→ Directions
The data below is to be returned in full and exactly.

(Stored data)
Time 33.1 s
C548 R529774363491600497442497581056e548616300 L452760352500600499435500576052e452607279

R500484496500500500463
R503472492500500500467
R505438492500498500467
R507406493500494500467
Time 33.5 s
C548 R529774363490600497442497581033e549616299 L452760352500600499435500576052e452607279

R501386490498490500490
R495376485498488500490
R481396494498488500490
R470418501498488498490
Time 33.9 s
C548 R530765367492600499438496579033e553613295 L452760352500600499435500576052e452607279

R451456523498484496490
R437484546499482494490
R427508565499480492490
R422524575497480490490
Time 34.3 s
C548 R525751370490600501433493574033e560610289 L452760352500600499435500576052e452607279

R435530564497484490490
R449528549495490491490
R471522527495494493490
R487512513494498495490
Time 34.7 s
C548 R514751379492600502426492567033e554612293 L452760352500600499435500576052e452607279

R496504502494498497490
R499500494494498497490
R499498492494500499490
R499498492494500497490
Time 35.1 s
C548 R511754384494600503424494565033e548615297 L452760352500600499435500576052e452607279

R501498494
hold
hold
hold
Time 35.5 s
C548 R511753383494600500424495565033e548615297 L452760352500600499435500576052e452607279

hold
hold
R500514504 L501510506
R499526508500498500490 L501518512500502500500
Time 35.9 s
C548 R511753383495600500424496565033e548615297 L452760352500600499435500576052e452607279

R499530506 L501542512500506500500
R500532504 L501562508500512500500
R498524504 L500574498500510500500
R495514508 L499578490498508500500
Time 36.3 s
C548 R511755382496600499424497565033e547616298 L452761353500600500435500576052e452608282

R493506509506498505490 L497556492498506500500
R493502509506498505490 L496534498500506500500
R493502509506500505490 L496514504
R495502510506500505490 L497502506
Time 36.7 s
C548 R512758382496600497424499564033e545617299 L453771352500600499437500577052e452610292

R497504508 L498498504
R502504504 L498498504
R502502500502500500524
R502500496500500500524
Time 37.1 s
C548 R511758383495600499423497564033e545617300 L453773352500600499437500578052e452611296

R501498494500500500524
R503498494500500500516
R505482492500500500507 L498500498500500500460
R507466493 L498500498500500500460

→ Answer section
Time 33.1 s
C548 R529774363491600497442497581056e548616300 L452760352500600499435500576052e452607279

R500484496500500500463
R503472492500500500467
R505438492500498500467
R507406493500494500467
Time 33.5 s
C548 R529774363490600497442497581033e549616299 L452760352500600499435500576052e452607279

R501386490498490500490
R495376485498488500490
R481396494498488500490
R470418501498488498490
Time 33.9 s
C548 R530765367492600499438496579033e553613295 L452760352500600499435500576052e452607279

R451456523498484496490
R437484546499482494490
R427508565499480492490
R422524575497480490490
Time 34.3 s
C548 R525751370490600501433493574033e560610289 L452760352500600499435500576052e452607279

R435530564497484490490
R449528549495490491490
R471522527495494493490
R487512513494498495490
Time 34.7 s
C548 R514751379492600502426492567033e554612293 L452760352500600499435500576052e452607279

R496504502494498497490
R499500494494498497490
R499498492494500499490
R499498492494500497490
Time 35.1 s
C548 R511754384494600503424494565033e548615297 L452760352500600499435500576052e452607279

R501498494
hold
hold
hold
Time 35.5 s
C548 R511753383494600500424495565033e548615297 L452760352500600499435500576052e452607279

hold
hold
R500514504 L501510506
R499526508500498500490 L501518512500502500500
Time 35.9 s
C548 R511753383495600500424496565033e548615297 L452760352500600499435500576052e452607279

R499530506 L501542512500506500500
R500532504 L501562508500512500500
R498524504 L500574498500510500500
R495514508 L499578490498508500500
Time 36.3 s
C548 R511755382496600499424497565033e547616298 L452761353500600500435500576052e452608282

R493506509506498505490 L497556492498506500500
R493502509506498505490 L496534498500506500500
R493502509506500505490 L496514504
R495502510506500505490 L497502506
Time 36.7 s
C548 R512758382496600497424499564033e545617299 L453771352500600499437500577052e452610292

R497504508 L498498504
R502504504 L498498504
R502502500502500500524
R502500496500500500524
Time 37.1 s
C548 R511758383495600499423497564033e545617300 L453773352500600499437500578052e452611296

R501498494500500500524
R503498494500500500516
R505482492500500500507 L498500498500500500460
R507466493 L498500498500500500460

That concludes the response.